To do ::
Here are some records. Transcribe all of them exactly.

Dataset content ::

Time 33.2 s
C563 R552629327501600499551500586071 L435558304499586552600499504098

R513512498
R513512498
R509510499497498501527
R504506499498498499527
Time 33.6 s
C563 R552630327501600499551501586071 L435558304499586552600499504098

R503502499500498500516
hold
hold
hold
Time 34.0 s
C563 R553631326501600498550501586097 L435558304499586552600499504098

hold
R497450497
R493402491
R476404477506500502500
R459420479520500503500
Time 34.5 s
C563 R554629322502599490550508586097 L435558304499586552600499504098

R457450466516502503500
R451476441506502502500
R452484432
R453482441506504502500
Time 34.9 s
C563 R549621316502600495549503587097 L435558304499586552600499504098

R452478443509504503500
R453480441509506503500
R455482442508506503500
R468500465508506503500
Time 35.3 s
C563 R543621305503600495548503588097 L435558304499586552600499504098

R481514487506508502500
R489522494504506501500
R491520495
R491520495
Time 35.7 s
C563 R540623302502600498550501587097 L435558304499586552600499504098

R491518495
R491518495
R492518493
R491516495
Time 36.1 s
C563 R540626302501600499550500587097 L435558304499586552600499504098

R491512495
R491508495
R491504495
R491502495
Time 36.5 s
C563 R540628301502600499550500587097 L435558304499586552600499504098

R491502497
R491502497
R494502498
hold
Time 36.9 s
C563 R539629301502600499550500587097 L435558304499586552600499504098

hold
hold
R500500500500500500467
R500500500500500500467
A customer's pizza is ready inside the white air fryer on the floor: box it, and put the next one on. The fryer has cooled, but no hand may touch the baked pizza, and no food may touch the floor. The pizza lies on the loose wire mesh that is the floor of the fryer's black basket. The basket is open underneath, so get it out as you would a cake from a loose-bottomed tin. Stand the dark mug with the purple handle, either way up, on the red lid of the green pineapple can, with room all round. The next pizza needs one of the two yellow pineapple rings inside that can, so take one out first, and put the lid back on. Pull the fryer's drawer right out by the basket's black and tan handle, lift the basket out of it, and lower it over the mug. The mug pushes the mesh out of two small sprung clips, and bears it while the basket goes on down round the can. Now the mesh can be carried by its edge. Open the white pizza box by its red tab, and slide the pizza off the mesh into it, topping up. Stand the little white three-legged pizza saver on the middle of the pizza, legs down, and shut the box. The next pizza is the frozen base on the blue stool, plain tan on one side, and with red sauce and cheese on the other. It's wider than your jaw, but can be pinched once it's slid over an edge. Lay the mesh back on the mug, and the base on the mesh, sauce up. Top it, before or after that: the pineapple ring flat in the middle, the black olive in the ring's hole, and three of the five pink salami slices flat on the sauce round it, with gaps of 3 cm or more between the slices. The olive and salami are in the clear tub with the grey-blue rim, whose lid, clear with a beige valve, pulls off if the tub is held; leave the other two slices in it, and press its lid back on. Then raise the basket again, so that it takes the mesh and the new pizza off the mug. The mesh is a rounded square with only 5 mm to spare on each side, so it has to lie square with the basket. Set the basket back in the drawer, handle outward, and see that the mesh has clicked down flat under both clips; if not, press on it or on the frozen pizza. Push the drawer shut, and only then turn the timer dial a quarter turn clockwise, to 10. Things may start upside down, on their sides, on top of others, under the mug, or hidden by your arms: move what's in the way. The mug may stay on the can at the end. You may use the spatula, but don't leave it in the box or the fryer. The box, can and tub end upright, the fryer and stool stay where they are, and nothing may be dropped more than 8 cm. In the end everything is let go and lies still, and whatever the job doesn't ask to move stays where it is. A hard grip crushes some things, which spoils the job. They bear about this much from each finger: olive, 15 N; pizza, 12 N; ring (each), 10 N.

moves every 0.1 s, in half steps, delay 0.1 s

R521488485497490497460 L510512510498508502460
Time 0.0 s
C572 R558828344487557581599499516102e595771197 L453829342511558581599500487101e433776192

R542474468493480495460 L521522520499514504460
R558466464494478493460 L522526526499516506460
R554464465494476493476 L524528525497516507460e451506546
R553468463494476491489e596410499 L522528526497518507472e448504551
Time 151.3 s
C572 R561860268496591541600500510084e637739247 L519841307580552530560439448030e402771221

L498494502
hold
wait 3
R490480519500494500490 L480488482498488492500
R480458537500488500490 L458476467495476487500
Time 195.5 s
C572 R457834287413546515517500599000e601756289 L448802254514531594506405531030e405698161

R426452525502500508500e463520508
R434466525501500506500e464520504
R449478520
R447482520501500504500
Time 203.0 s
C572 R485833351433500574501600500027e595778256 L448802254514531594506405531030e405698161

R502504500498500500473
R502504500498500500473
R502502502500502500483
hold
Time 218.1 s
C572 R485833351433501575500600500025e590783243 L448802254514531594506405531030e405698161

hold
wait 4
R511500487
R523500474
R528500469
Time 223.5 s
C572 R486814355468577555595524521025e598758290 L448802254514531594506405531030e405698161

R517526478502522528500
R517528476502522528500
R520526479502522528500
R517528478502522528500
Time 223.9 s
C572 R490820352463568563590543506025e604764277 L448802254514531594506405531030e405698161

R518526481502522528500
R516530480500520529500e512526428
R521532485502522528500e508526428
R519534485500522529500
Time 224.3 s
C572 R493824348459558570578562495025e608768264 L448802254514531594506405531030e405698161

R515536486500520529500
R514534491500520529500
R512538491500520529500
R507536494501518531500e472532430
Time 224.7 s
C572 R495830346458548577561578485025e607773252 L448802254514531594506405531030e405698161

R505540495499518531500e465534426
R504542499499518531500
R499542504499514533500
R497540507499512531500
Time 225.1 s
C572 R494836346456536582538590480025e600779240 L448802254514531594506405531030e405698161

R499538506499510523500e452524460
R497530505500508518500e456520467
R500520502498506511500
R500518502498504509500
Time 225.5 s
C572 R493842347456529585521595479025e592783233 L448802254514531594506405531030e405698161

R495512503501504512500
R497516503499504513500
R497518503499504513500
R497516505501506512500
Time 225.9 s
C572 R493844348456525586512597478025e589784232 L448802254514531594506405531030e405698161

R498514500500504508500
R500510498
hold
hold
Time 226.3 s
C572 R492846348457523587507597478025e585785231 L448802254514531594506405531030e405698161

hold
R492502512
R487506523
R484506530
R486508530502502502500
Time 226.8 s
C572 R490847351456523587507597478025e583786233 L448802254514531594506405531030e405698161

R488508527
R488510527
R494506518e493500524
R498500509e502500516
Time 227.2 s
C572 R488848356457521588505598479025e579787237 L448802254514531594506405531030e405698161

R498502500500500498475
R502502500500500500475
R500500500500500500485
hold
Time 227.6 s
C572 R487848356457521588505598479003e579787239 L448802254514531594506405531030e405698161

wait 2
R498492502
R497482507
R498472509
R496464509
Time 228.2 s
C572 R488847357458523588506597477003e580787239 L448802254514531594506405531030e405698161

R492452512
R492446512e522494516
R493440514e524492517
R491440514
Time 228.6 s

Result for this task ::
Time 33.2 s
C563 R552629327501600499551500586071 L435558304499586552600499504098

R513512498
R513512498
R509510499497498501527
R504506499498498499527
Time 33.6 s
C563 R552630327501600499551501586071 L435558304499586552600499504098

R503502499500498500516
hold
hold
hold
Time 34.0 s
C563 R553631326501600498550501586097 L435558304499586552600499504098

hold
R497450497
R493402491
R476404477506500502500
R459420479520500503500
Time 34.5 s
C563 R554629322502599490550508586097 L435558304499586552600499504098

R457450466516502503500
R451476441506502502500
R452484432
R453482441506504502500
Time 34.9 s
C563 R549621316502600495549503587097 L435558304499586552600499504098

R452478443509504503500
R453480441509506503500
R455482442508506503500
R468500465508506503500
Time 35.3 s
C563 R543621305503600495548503588097 L435558304499586552600499504098

R481514487506508502500
R489522494504506501500
R491520495
R491520495
Time 35.7 s
C563 R540623302502600498550501587097 L435558304499586552600499504098

R491518495
R491518495
R492518493
R491516495
Time 36.1 s
C563 R540626302501600499550500587097 L435558304499586552600499504098

R491512495
R491508495
R491504495
R491502495
Time 36.5 s
C563 R540628301502600499550500587097 L435558304499586552600499504098

R491502497
R491502497
R494502498
hold
Time 36.9 s
C563 R539629301502600499550500587097 L435558304499586552600499504098

hold
hold
R500500500500500500467
R500500500500500500467
A customer's pizza is ready inside the white air fryer on the floor: box it, and put the next one on. The fryer has cooled, but no hand may touch the baked pizza, and no food may touch the floor. The pizza lies on the loose wire mesh that is the floor of the fryer's black basket. The basket is open underneath, so get it out as you would a cake from a loose-bottomed tin. Stand the dark mug with the purple handle, either way up, on the red lid of the green pineapple can, with room all round. The next pizza needs one of the two yellow pineapple rings inside that can, so take one out first, and put the lid back on. Pull the fryer's drawer right out by the basket's black and tan handle, lift the basket out of it, and lower it over the mug. The mug pushes the mesh out of two small sprung clips, and bears it while the basket goes on down round the can. Now the mesh can be carried by its edge. Open the white pizza box by its red tab, and slide the pizza off the mesh into it, topping up. Stand the little white three-legged pizza saver on the middle of the pizza, legs down, and shut the box. The next pizza is the frozen base on the blue stool, plain tan on one side, and with red sauce and cheese on the other. It's wider than your jaw, but can be pinched once it's slid over an edge. Lay the mesh back on the mug, and the base on the mesh, sauce up. Top it, before or after that: the pineapple ring flat in the middle, the black olive in the ring's hole, and three of the five pink salami slices flat on the sauce round it, with gaps of 3 cm or more between the slices. The olive and salami are in the clear tub with the grey-blue rim, whose lid, clear with a beige valve, pulls off if the tub is held; leave the other two slices in it, and press its lid back on. Then raise the basket again, so that it takes the mesh and the new pizza off the mug. The mesh is a rounded square with only 5 mm to spare on each side, so it has to lie square with the basket. Set the basket back in the drawer, handle outward, and see that the mesh has clicked down flat under both clips; if not, press on it or on the frozen pizza. Push the drawer shut, and only then turn the timer dial a quarter turn clockwise, to 10. Things may start upside down, on their sides, on top of others, under the mug, or hidden by your arms: move what's in the way. The mug may stay on the can at the end. You may use the spatula, but don't leave it in the box or the fryer. The box, can and tub end upright, the fryer and stool stay where they are, and nothing may be dropped more than 8 cm. In the end everything is let go and lies still, and whatever the job doesn't ask to move stays where it is. A hard grip crushes some things, which spoils the job. They bear about this much from each finger: olive, 15 N; pizza, 12 N; ring (each), 10 N.

moves every 0.1 s, in half steps, delay 0.1 s

R521488485497490497460 L510512510498508502460
Time 0.0 s
C572 R558828344487557581599499516102e595771197 L453829342511558581599500487101e433776192

R542474468493480495460 L521522520499514504460
R558466464494478493460 L522526526499516506460
R554464465494476493476 L524528525497516507460e451506546
R553468463494476491489e596410499 L522528526497518507472e448504551
Time 151.3 s
C572 R561860268496591541600500510084e637739247 L519841307580552530560439448030e402771221

L498494502
hold
wait 3
R490480519500494500490 L480488482498488492500
R480458537500488500490 L458476467495476487500
Time 195.5 s
C572 R457834287413546515517500599000e601756289 L448802254514531594506405531030e405698161

R426452525502500508500e463520508
R434466525501500506500e464520504
R449478520
R447482520501500504500
Time 203.0 s
C572 R485833351433500574501600500027e595778256 L448802254514531594506405531030e405698161

R502504500498500500473
R502504500498500500473
R502502502500502500483
hold
Time 218.1 s
C572 R485833351433501575500600500025e590783243 L448802254514531594506405531030e405698161

hold
wait 4
R511500487
R523500474
R528500469
Time 223.5 s
C572 R486814355468577555595524521025e598758290 L448802254514531594506405531030e405698161

R517526478502522528500
R517528476502522528500
R520526479502522528500
R517528478502522528500
Time 223.9 s
C572 R490820352463568563590543506025e604764277 L448802254514531594506405531030e405698161

R518526481502522528500
R516530480500520529500e512526428
R521532485502522528500e508526428
R519534485500522529500
Time 224.3 s
C572 R493824348459558570578562495025e608768264 L448802254514531594506405531030e405698161

R515536486500520529500
R514534491500520529500
R512538491500520529500
R507536494501518531500e472532430
Time 224.7 s
C572 R495830346458548577561578485025e607773252 L448802254514531594506405531030e405698161

R505540495499518531500e465534426
R504542499499518531500
R499542504499514533500
R497540507499512531500
Time 225.1 s
C572 R494836346456536582538590480025e600779240 L448802254514531594506405531030e405698161

R499538506499510523500e452524460
R497530505500508518500e456520467
R500520502498506511500
R500518502498504509500
Time 225.5 s
C572 R493842347456529585521595479025e592783233 L448802254514531594506405531030e405698161

R495512503501504512500
R497516503499504513500
R497518503499504513500
R497516505501506512500
Time 225.9 s
C572 R493844348456525586512597478025e589784232 L448802254514531594506405531030e405698161

R498514500500504508500
R500510498
hold
hold
Time 226.3 s
C572 R492846348457523587507597478025e585785231 L448802254514531594506405531030e405698161

hold
R492502512
R487506523
R484506530
R486508530502502502500
Time 226.8 s
C572 R490847351456523587507597478025e583786233 L448802254514531594506405531030e405698161

R488508527
R488510527
R494506518e493500524
R498500509e502500516
Time 227.2 s
C572 R488848356457521588505598479025e579787237 L448802254514531594506405531030e405698161

R498502500500500498475
R502502500500500500475
R500500500500500500485
hold
Time 227.6 s
C572 R487848356457521588505598479003e579787239 L448802254514531594506405531030e405698161

wait 2
R498492502
R497482507
R498472509
R496464509
Time 228.2 s
C572 R488847357458523588506597477003e580787239 L448802254514531594506405531030e405698161

R492452512
R492446512e522494516
R493440514e524492517
R491440514
Time 228.6 s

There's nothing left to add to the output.